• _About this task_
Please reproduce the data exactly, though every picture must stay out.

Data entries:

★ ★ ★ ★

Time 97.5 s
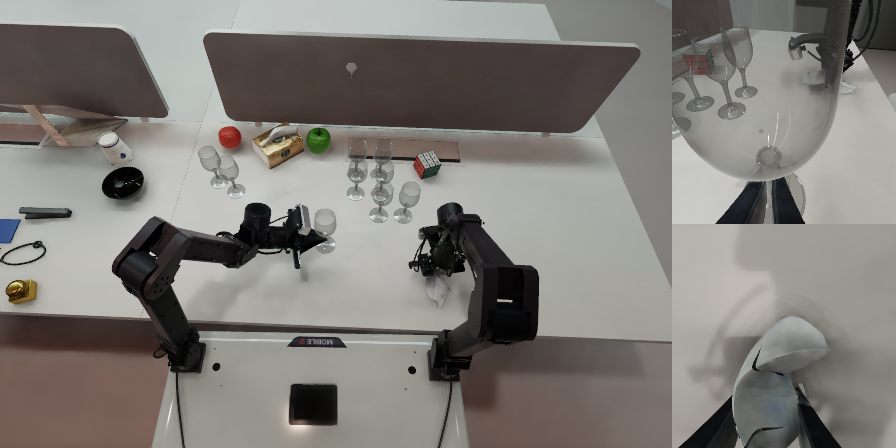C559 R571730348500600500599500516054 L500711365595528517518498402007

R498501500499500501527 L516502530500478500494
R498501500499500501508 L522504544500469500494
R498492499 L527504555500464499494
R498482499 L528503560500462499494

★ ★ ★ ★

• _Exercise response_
Time 97.5 s
C559 R571730348500600500599500516054 L500711365595528517518498402007

R498501500499500501527 L516502530500478500494
R498501500499500501508 L522504544500469500494
R498492499 L527504555500464499494
R498482499 L528503560500462499494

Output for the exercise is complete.